The iconic, donut brand Krispy Kreme (DNUT  ) went public earlier this month. Shares had a bumpy debut as they opened at $17 which is below the pre IPO price range of $21 to $23. On its first day of trading, shares caught a bid to close at $21.50 but then have backed off about 10% since then. Ultimately, the company was able to raise $500 million at a valuation of $2.7 billion.

Company Profile and IPO Details

Krispy Kreme last went public in 2000, until it was bought out in 2016 by JAB Holdings in a $1.35 billion deal and combined with Insomnia Cookies. JAB Holdings is a German conglomerate that has been investing in quick-service restaurants and coffee chains like Panera Bread and Caribou Coffee. JAB will retain a significant ownership stake in Krispy Kreme and also holds a majority of Board seats.

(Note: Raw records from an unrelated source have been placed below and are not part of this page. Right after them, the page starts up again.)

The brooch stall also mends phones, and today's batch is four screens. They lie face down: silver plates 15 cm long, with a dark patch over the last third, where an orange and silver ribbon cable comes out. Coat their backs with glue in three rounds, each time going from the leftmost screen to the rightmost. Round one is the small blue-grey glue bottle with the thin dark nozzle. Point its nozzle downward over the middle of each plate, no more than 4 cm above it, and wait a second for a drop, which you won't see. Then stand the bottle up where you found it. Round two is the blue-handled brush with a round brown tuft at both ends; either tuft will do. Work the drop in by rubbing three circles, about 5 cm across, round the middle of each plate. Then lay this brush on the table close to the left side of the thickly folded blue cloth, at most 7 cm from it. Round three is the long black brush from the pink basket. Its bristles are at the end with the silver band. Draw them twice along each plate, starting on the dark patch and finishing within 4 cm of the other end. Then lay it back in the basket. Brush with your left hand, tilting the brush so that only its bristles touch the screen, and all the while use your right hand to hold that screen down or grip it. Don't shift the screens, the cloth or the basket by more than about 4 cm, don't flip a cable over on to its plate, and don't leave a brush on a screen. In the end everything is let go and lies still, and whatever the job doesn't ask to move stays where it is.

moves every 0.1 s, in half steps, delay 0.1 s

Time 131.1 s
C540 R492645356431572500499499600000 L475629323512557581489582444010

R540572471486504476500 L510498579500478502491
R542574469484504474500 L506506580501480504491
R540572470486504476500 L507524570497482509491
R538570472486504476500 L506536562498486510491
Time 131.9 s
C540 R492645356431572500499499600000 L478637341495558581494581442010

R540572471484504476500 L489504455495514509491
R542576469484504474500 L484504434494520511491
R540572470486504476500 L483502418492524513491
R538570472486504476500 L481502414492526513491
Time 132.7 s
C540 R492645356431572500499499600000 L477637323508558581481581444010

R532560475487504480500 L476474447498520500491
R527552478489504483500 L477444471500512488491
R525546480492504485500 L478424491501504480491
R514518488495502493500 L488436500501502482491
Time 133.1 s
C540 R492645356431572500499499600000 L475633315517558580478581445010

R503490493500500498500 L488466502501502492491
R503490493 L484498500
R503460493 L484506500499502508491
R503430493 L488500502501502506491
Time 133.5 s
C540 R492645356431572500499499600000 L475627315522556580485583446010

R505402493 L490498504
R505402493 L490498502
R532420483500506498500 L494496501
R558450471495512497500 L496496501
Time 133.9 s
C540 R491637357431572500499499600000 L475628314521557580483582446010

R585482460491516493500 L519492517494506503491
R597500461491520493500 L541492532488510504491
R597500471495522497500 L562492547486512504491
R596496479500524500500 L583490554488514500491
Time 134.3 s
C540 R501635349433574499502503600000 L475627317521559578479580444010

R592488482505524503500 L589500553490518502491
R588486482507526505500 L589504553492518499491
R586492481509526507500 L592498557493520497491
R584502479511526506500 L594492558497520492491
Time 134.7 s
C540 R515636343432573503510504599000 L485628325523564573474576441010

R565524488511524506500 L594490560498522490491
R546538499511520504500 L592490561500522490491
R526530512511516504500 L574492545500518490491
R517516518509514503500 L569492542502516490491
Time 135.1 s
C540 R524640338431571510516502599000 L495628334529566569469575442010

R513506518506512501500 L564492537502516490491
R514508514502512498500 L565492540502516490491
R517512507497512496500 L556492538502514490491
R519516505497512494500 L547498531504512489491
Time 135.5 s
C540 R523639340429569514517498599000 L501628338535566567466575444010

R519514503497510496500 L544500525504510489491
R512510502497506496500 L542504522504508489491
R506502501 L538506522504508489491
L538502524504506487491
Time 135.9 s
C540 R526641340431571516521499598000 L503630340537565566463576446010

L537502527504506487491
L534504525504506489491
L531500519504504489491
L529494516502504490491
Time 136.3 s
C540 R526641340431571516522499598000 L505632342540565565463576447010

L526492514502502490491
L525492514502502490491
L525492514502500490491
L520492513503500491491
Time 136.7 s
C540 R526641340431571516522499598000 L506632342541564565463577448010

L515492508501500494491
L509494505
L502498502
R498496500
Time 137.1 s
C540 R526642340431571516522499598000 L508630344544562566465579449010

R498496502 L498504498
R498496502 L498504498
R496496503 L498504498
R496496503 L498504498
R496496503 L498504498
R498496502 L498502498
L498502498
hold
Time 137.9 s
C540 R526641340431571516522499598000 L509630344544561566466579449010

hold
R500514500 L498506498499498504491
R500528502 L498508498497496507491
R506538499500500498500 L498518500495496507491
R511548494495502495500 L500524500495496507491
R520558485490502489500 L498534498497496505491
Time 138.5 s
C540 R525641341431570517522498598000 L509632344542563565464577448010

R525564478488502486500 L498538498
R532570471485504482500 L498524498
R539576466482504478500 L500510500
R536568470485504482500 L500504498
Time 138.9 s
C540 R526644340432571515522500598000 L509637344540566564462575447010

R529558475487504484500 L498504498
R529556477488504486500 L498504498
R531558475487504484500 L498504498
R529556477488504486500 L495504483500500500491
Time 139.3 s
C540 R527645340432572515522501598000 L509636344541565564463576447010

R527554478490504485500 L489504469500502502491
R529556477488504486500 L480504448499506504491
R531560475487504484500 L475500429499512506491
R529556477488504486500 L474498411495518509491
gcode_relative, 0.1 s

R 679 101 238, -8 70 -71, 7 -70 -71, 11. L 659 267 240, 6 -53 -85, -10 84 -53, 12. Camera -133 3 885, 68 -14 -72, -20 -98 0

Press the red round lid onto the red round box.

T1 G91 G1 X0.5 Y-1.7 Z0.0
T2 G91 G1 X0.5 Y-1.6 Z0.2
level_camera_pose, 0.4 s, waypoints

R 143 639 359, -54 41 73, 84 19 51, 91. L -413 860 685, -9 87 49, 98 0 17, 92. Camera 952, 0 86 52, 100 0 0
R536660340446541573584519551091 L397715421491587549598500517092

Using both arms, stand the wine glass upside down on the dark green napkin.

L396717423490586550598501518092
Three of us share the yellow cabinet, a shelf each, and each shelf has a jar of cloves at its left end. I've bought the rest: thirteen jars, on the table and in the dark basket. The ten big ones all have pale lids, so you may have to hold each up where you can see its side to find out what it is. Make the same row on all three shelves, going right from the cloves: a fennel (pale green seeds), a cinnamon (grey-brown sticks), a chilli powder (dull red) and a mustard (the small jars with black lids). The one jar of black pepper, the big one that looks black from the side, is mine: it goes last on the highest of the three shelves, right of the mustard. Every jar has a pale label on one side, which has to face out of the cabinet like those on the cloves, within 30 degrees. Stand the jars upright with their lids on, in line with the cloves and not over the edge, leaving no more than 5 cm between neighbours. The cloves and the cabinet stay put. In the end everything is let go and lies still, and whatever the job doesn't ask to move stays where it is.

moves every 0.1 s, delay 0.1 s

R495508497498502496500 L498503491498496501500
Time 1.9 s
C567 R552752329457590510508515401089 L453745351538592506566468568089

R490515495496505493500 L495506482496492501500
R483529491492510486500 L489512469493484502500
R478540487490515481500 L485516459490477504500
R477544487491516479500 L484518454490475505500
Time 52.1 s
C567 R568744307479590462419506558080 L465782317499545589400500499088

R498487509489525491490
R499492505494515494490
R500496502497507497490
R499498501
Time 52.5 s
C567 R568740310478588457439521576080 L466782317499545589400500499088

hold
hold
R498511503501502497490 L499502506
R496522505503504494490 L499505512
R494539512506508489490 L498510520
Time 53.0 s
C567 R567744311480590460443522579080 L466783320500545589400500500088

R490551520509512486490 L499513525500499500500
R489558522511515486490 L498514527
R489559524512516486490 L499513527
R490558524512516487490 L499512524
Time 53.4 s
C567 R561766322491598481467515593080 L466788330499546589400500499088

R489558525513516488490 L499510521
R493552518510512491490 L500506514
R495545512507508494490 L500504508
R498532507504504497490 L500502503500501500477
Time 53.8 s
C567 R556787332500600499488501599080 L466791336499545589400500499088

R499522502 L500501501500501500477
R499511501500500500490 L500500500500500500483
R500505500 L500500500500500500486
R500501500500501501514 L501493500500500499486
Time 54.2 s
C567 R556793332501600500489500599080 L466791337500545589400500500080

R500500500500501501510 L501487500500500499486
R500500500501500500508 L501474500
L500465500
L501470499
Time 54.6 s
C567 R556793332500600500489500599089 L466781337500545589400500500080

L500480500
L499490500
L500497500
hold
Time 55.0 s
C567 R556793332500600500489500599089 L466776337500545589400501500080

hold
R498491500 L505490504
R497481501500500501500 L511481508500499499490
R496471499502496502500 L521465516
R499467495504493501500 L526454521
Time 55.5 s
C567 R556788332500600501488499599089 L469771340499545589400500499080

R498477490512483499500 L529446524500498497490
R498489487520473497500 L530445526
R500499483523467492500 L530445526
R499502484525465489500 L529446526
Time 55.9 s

In its IPO prospectus, the company included that it had sold 1.3 billion donuts across 30 countries in 2020. Krispy Kreme was actually a high-flying stock in the 2000s but it crashed when the company overreached on growth, and the low-carb craze led to slowing sales momentum.

Krispy Kreme's CEO, Michael Tattersfield took the job in January 2017. Previously, he served as the CEO of Caribou Coffee from August 2008 to July 2017. The company believes it has growth opportunities by expanding to new markets in the South and West Coast of the U.S. and international markets like Latin America and Europe. Some other growth opportunities include packaged goods, Insomnia Cookies, and e-commerce.

In 2020, Krispy Kreme's revenues increased 17% to $1.1 billion and generated a net loss of $61 million. It is a significant improvement from $557 million in revenue in 2016. The company has incurred net losses in the last 3 years as it focuses on growth. The company has been buying back franchises and now owns 85% of locations.

Outlook

There's a lot to like about Krispy Kreme given that it has nearly doubled its revenue in the last 5 years and does seem to have more growth potential in terms of geographic expansion, packaged goods, and e-commerce sales. Shares are not inordinately expensive given this upside.

However, there are also some concerns including JAB's heavy ownership of the company and its $1.2 billion debt burden. Private equity companies are incentivized to sell at the top of the cycle and buy at the bottom often loading up the company with debt. This could be quite onerous if sales do turn lower. Further, Krispy Kreme is competing in a $650 billion market with larger, entrenched players like Starbucks (SBUX  ), Dunkin' Donuts, and McDonald's (MCD  ).

In 2000, Krispy Kreme was quite hot, and it would have massive sales when opening a new location. However, shares quickly plateaued as the items were popular on a novelty basis rather than in terms of generating consistent sales.